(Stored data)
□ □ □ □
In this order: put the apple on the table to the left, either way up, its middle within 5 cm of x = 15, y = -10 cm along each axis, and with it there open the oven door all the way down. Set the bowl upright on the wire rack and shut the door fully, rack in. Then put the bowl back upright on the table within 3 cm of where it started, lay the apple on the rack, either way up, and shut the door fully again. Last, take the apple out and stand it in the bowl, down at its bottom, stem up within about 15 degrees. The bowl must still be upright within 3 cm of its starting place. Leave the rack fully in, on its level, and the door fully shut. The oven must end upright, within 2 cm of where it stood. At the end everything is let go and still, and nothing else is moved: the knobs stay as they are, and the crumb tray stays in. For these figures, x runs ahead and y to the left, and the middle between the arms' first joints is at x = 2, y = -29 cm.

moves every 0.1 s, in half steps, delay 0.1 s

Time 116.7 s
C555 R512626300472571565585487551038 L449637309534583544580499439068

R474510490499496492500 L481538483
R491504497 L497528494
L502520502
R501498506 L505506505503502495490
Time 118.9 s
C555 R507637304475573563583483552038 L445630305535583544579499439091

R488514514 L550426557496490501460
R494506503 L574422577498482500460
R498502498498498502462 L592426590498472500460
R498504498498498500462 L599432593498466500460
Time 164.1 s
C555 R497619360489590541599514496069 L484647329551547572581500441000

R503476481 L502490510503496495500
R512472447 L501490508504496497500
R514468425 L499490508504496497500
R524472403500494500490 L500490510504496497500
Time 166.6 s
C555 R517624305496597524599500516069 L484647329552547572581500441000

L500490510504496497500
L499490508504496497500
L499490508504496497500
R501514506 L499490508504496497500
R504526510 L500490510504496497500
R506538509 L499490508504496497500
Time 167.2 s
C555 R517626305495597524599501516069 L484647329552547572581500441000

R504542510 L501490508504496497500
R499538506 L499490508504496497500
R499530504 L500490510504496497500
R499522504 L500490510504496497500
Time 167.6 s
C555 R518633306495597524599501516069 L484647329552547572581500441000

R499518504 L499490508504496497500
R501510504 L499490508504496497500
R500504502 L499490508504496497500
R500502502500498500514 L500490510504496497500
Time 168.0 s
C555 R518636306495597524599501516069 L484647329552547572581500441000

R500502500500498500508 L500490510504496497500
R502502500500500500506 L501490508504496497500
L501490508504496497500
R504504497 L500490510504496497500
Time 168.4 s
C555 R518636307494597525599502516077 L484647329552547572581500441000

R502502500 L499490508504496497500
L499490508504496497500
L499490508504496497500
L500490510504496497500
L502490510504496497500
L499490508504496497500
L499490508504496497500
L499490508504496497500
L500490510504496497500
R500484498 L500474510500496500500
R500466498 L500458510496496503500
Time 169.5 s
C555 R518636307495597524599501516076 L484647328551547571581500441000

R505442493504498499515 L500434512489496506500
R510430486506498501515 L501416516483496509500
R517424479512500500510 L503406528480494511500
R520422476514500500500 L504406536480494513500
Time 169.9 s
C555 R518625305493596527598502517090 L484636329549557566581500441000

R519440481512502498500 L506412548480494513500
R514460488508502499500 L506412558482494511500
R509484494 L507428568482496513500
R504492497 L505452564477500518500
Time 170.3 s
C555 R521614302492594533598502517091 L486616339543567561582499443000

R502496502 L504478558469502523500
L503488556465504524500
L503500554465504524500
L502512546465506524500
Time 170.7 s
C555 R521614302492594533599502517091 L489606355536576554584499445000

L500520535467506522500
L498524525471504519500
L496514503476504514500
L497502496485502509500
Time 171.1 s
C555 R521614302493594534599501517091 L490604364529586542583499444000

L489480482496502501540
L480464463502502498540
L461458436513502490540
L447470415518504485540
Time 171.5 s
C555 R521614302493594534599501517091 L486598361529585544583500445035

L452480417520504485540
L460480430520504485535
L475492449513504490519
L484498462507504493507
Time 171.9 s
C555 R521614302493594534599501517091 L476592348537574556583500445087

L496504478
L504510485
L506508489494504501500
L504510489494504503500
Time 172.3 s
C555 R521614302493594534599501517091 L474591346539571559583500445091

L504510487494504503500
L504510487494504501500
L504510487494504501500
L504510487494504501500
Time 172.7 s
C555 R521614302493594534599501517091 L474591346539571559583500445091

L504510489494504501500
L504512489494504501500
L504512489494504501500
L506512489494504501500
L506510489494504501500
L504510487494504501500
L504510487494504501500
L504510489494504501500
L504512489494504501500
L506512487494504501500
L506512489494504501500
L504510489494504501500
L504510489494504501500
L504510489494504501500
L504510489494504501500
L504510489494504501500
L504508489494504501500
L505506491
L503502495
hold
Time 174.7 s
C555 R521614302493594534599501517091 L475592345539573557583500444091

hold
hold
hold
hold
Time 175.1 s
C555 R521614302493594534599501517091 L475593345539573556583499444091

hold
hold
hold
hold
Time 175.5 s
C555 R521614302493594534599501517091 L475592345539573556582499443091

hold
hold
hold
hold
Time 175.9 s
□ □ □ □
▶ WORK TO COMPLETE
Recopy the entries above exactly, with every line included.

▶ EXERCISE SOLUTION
In this order: put the apple on the table to the left, either way up, its middle within 5 cm of x = 15, y = -10 cm along each axis, and with it there open the oven door all the way down. Set the bowl upright on the wire rack and shut the door fully, rack in. Then put the bowl back upright on the table within 3 cm of where it started, lay the apple on the rack, either way up, and shut the door fully again. Last, take the apple out and stand it in the bowl, down at its bottom, stem up within about 15 degrees. The bowl must still be upright within 3 cm of its starting place. Leave the rack fully in, on its level, and the door fully shut. The oven must end upright, within 2 cm of where it stood. At the end everything is let go and still, and nothing else is moved: the knobs stay as they are, and the crumb tray stays in. For these figures, x runs ahead and y to the left, and the middle between the arms' first joints is at x = 2, y = -29 cm.

moves every 0.1 s, in half steps, delay 0.1 s

Time 116.7 s
C555 R512626300472571565585487551038 L449637309534583544580499439068

R474510490499496492500 L481538483
R491504497 L497528494
L502520502
R501498506 L505506505503502495490
Time 118.9 s
C555 R507637304475573563583483552038 L445630305535583544579499439091

R488514514 L550426557496490501460
R494506503 L574422577498482500460
R498502498498498502462 L592426590498472500460
R498504498498498500462 L599432593498466500460
Time 164.1 s
C555 R497619360489590541599514496069 L484647329551547572581500441000

R503476481 L502490510503496495500
R512472447 L501490508504496497500
R514468425 L499490508504496497500
R524472403500494500490 L500490510504496497500
Time 166.6 s
C555 R517624305496597524599500516069 L484647329552547572581500441000

L500490510504496497500
L499490508504496497500
L499490508504496497500
R501514506 L499490508504496497500
R504526510 L500490510504496497500
R506538509 L499490508504496497500
Time 167.2 s
C555 R517626305495597524599501516069 L484647329552547572581500441000

R504542510 L501490508504496497500
R499538506 L499490508504496497500
R499530504 L500490510504496497500
R499522504 L500490510504496497500
Time 167.6 s
C555 R518633306495597524599501516069 L484647329552547572581500441000

R499518504 L499490508504496497500
R501510504 L499490508504496497500
R500504502 L499490508504496497500
R500502502500498500514 L500490510504496497500
Time 168.0 s
C555 R518636306495597524599501516069 L484647329552547572581500441000

R500502500500498500508 L500490510504496497500
R502502500500500500506 L501490508504496497500
L501490508504496497500
R504504497 L500490510504496497500
Time 168.4 s
C555 R518636307494597525599502516077 L484647329552547572581500441000

R502502500 L499490508504496497500
L499490508504496497500
L499490508504496497500
L500490510504496497500
L502490510504496497500
L499490508504496497500
L499490508504496497500
L499490508504496497500
L500490510504496497500
R500484498 L500474510500496500500
R500466498 L500458510496496503500
Time 169.5 s
C555 R518636307495597524599501516076 L484647328551547571581500441000

R505442493504498499515 L500434512489496506500
R510430486506498501515 L501416516483496509500
R517424479512500500510 L503406528480494511500
R520422476514500500500 L504406536480494513500
Time 169.9 s
C555 R518625305493596527598502517090 L484636329549557566581500441000

R519440481512502498500 L506412548480494513500
R514460488508502499500 L506412558482494511500
R509484494 L507428568482496513500
R504492497 L505452564477500518500
Time 170.3 s
C555 R521614302492594533598502517091 L486616339543567561582499443000

R502496502 L504478558469502523500
L503488556465504524500
L503500554465504524500
L502512546465506524500
Time 170.7 s
C555 R521614302492594533599502517091 L489606355536576554584499445000

L500520535467506522500
L498524525471504519500
L496514503476504514500
L497502496485502509500
Time 171.1 s
C555 R521614302493594534599501517091 L490604364529586542583499444000

L489480482496502501540
L480464463502502498540
L461458436513502490540
L447470415518504485540
Time 171.5 s
C555 R521614302493594534599501517091 L486598361529585544583500445035

L452480417520504485540
L460480430520504485535
L475492449513504490519
L484498462507504493507
Time 171.9 s
C555 R521614302493594534599501517091 L476592348537574556583500445087

L496504478
L504510485
L506508489494504501500
L504510489494504503500
Time 172.3 s
C555 R521614302493594534599501517091 L474591346539571559583500445091

L504510487494504503500
L504510487494504501500
L504510487494504501500
L504510487494504501500
Time 172.7 s
C555 R521614302493594534599501517091 L474591346539571559583500445091

L504510489494504501500
L504512489494504501500
L504512489494504501500
L506512489494504501500
L506510489494504501500
L504510487494504501500
L504510487494504501500
L504510489494504501500
L504512489494504501500
L506512487494504501500
L506512489494504501500
L504510489494504501500
L504510489494504501500
L504510489494504501500
L504510489494504501500
L504510489494504501500
L504508489494504501500
L505506491
L503502495
hold
Time 174.7 s
C555 R521614302493594534599501517091 L475592345539573557583500444091

hold
hold
hold
hold
Time 175.1 s
C555 R521614302493594534599501517091 L475593345539573556583499444091

hold
hold
hold
hold
Time 175.5 s
C555 R521614302493594534599501517091 L475592345539573556582499443091

hold
hold
hold
hold
Time 175.9 s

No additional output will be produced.